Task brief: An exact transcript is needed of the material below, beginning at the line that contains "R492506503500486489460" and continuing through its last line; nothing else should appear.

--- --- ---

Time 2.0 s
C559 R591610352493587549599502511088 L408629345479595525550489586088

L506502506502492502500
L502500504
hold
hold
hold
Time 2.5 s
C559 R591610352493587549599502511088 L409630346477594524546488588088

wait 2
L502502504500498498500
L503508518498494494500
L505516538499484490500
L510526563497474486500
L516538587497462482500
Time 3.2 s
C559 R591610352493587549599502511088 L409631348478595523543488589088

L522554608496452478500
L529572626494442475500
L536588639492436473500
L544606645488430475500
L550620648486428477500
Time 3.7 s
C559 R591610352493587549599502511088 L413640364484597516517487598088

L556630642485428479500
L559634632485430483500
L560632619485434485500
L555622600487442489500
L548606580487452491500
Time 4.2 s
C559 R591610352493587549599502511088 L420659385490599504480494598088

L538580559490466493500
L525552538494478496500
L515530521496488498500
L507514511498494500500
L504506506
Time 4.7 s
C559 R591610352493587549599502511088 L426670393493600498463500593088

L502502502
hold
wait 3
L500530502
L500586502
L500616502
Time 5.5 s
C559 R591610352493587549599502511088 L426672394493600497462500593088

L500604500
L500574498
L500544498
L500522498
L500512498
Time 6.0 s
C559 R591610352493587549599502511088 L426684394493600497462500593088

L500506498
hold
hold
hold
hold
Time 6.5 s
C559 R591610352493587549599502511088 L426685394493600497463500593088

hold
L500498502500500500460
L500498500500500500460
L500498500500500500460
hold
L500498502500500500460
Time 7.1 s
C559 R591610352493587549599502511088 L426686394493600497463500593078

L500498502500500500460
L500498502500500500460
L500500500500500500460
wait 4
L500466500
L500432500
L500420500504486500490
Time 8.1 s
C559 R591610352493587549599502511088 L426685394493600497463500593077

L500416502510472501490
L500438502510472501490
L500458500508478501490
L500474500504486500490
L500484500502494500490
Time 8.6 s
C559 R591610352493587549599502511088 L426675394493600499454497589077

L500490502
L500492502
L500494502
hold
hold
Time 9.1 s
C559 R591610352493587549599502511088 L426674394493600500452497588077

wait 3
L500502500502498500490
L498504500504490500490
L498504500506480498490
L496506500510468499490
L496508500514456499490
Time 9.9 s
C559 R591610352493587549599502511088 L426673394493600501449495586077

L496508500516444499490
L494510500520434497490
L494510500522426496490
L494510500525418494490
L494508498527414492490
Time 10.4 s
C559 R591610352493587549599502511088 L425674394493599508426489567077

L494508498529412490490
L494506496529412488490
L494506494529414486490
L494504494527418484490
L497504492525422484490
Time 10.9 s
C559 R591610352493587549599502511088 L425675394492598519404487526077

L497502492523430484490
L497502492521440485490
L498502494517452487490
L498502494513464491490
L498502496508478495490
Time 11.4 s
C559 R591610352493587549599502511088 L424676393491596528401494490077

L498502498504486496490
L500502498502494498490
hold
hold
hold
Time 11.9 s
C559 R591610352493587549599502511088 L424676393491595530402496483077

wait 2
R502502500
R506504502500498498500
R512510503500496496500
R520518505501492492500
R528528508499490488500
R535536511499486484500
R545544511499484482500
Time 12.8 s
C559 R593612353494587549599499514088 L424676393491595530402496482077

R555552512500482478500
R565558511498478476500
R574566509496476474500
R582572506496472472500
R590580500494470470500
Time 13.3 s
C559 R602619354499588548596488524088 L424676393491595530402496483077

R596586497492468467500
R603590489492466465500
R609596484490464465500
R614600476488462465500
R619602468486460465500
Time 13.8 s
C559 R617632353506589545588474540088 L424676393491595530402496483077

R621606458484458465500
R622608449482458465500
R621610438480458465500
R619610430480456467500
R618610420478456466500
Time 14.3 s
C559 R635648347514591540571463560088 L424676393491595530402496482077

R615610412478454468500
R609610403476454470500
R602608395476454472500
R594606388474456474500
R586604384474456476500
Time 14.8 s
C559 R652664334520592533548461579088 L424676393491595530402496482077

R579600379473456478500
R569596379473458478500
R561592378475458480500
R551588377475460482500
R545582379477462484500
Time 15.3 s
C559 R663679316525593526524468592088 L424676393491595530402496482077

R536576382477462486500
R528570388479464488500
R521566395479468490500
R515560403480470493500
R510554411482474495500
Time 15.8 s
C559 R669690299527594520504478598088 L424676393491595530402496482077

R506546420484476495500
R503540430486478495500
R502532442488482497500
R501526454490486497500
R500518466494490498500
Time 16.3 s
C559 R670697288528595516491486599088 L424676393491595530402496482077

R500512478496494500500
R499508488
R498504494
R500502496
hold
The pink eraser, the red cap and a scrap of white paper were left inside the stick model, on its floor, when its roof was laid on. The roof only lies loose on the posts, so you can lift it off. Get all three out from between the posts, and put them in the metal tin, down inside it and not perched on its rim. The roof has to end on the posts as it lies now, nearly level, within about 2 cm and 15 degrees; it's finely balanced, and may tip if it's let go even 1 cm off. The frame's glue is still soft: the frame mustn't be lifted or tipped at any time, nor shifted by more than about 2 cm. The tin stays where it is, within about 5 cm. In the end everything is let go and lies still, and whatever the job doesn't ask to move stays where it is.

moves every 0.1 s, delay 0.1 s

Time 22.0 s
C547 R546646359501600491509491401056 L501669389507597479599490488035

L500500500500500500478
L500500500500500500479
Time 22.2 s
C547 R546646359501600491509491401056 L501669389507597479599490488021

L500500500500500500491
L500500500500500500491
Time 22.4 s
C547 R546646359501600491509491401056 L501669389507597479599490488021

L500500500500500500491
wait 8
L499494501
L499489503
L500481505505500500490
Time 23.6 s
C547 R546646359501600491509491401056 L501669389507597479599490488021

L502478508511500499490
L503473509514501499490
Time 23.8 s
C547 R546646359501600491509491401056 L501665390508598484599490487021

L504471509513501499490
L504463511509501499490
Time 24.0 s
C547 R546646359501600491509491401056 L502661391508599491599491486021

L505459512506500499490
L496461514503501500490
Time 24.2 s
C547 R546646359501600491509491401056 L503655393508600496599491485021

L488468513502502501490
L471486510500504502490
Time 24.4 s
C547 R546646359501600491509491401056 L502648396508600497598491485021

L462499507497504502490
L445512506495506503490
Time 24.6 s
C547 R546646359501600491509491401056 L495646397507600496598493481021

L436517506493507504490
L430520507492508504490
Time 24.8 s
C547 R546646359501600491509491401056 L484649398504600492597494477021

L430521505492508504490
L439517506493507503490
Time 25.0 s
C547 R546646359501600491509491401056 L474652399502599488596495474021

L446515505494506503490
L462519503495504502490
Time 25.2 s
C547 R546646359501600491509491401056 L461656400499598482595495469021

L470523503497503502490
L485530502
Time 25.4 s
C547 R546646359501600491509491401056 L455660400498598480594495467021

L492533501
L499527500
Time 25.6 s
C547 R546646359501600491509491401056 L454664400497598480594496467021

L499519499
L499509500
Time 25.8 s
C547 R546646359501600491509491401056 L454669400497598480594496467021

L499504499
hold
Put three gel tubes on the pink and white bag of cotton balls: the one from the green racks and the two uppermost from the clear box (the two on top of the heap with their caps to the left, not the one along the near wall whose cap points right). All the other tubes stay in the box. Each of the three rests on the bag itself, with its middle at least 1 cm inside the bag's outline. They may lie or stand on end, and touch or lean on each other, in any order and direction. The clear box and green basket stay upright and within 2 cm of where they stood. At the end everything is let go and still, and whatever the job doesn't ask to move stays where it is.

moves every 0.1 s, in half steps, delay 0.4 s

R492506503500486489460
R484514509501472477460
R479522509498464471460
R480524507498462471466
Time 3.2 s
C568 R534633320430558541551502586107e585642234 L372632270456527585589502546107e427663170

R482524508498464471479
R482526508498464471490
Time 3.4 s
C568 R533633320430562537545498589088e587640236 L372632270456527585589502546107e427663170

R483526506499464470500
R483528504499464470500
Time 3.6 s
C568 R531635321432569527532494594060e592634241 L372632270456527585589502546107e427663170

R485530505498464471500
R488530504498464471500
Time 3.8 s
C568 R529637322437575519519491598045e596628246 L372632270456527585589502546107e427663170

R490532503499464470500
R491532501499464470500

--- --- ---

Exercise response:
R492506503500486489460
R484514509501472477460
R479522509498464471460
R480524507498462471466
Time 3.2 s
C568 R534633320430558541551502586107e585642234 L372632270456527585589502546107e427663170

R482524508498464471479
R482526508498464471490
Time 3.4 s
C568 R533633320430562537545498589088e587640236 L372632270456527585589502546107e427663170

R483526506499464470500
R483528504499464470500
Time 3.6 s
C568 R531635321432569527532494594060e592634241 L372632270456527585589502546107e427663170

R485530505498464471500
R488530504498464471500
Time 3.8 s
C568 R529637322437575519519491598045e596628246 L372632270456527585589502546107e427663170

R490532503499464470500
R491532501499464470500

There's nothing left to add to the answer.